Tuesday, March 1, 2011

Ta-da! My amazing disappearing platelet trick

Allow me to draw your attention to this bag of yellow, single-donor platelets I hold in my left hand.  These platelets are going to be eased by gravity into my port early Monday evening because as of Monday morning my platelets remain too low for the spine biopsy on Tuesday (today).  Watch as the platelet bag becomes empty, and watch as the nurse draws my blood to monitor my post-transfusion platelet level.  Wait for it, wait 30 minutes to discover my new platelet value, here comes my fancy trick <envision my magic sparkle jazz hands here>--ta-da!  My platelets are lower than before the transfusion!  Isn't that fancy?  Did I dazzle you with my magic, or did you miss it?  Here, let me do it again.  This time it is after midnight, and I pre-medicate with tylenol, benadryl, and a steroid to help protect the platelets.  Again, I present to you a bag of single-donor platelets hanging from a stainless steel hook.  Again we draw some blood to test for all sorts of goofy things:  antibodies against the platelets, some heparin-related disorder (this is the substance that is injected to hang out in my port when my port is not in use), some other crud, and platelet levels.  I wave my magic sparkle jazz hands and--ta-da!  My platelets again are lower than before!  I am so amazing.  But I'm not done yet, oh no.  Now it's 6 am and I will attempt a bag of multi-donor platelets.  I pre-medicate, the platelets infuse slowly, I release some blood, and...can I have it quiet in the audience, please?  <drumroll>  My platelets are up!  I guess I'm not a very good magician, but oh heavens am I relieved to be able to receive platelets and to have the spine biopsy today.

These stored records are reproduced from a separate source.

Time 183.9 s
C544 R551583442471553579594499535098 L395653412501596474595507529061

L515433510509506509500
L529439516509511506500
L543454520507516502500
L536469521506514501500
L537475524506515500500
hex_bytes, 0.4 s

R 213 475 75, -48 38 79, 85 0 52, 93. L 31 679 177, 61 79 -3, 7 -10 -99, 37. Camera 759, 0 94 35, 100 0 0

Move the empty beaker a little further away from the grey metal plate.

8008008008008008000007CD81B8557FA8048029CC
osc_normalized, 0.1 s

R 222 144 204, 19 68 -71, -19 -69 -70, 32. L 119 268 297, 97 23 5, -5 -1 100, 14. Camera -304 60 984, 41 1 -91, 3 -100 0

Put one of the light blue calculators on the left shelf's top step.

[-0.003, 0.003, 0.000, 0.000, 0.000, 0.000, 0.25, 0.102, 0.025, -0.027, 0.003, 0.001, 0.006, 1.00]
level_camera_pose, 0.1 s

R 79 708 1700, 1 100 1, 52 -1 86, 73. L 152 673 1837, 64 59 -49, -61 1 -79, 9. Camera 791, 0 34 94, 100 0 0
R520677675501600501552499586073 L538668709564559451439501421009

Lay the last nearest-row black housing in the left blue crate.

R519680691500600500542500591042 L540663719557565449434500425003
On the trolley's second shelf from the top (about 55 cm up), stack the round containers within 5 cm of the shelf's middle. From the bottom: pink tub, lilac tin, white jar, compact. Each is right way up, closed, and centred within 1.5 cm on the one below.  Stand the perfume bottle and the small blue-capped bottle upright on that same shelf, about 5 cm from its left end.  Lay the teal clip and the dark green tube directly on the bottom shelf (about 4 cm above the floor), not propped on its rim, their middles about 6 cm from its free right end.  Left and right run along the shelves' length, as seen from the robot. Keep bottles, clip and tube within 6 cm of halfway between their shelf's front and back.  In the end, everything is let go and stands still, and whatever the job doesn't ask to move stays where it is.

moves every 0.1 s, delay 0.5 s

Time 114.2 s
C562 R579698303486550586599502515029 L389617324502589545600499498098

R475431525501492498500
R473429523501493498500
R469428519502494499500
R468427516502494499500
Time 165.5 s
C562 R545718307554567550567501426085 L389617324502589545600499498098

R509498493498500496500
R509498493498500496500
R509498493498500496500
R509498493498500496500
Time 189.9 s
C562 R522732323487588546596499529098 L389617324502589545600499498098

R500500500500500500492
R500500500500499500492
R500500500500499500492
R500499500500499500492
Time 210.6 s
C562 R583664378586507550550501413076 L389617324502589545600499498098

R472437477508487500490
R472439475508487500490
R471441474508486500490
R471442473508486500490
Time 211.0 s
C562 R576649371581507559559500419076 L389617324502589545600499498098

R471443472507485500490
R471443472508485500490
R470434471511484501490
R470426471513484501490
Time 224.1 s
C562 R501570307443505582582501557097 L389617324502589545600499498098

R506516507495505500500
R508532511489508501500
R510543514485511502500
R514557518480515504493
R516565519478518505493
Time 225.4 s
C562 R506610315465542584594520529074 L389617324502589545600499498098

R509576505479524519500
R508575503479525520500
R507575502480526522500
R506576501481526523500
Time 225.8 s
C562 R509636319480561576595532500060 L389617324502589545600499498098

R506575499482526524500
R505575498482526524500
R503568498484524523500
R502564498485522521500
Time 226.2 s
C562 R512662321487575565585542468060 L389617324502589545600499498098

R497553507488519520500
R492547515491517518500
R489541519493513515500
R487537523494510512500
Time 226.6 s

My platelets are still not to the threshold that my oncologist would like (100), but they are above the threshold the radiologist/spine surgeon would like (50).  I therefore received yet another bag of multi-donor platelets about an hour ago, and we'll send a sample of my blood to the lab any minute now.  Outlook is good for the spine biopsy today, probably early afternoon.  We are very curious about my amazing disappearing platelet trick, but because my body accepted the multi-donor platelets it is no longer an acute thing to worry about.

I spoke with the radiologist this morning, and here's a sketch of the procedure:  make me goofy with drugs but don't put me under, insert needle through the skin at T9 vertebral body using some window that is naturally present in the spine, manually drill a hole through a bit of bone, take a sample of marrow, wait for results (some results could come as early as today and as late as in 2 days).  As I've been verbalizing this week to geographically proximal folks, there's no middle ground for the results.  They will either be huge-sigh-of-relief results because I have a mild injury and T9 is simply healing, or they will be sob-on-a-loved-one's-shoulder results because I have a tumor in T9 that managed to grow DURING general mitotic inhibitor chemotherapy.  Either way, I'm sure I will curse.  The word choice will be dictated by the nature of the news.

I am surprisingly calm, possibly because I am hungry and dehydrated (nothing to eat or drink since midnight).  I am positively delighted to be moving forward and getting answers regarding T9.  This platelet thing has been inconvenient at worst, painless at best.  My recovery after the biopsy is supposed to be only 3-4 hours, so I should be home tonight.  If I'm lucid, I'll post and tell you how it went, otherwise I'll wait until I have some results to share.  Hopefully the good kind.  

5 comments:

  1. Oh my.
    Sometimes I wish you were more like your thirteen-year-old self because I am completely baffled by how well you handle each and every hardship.
    Amazed, really.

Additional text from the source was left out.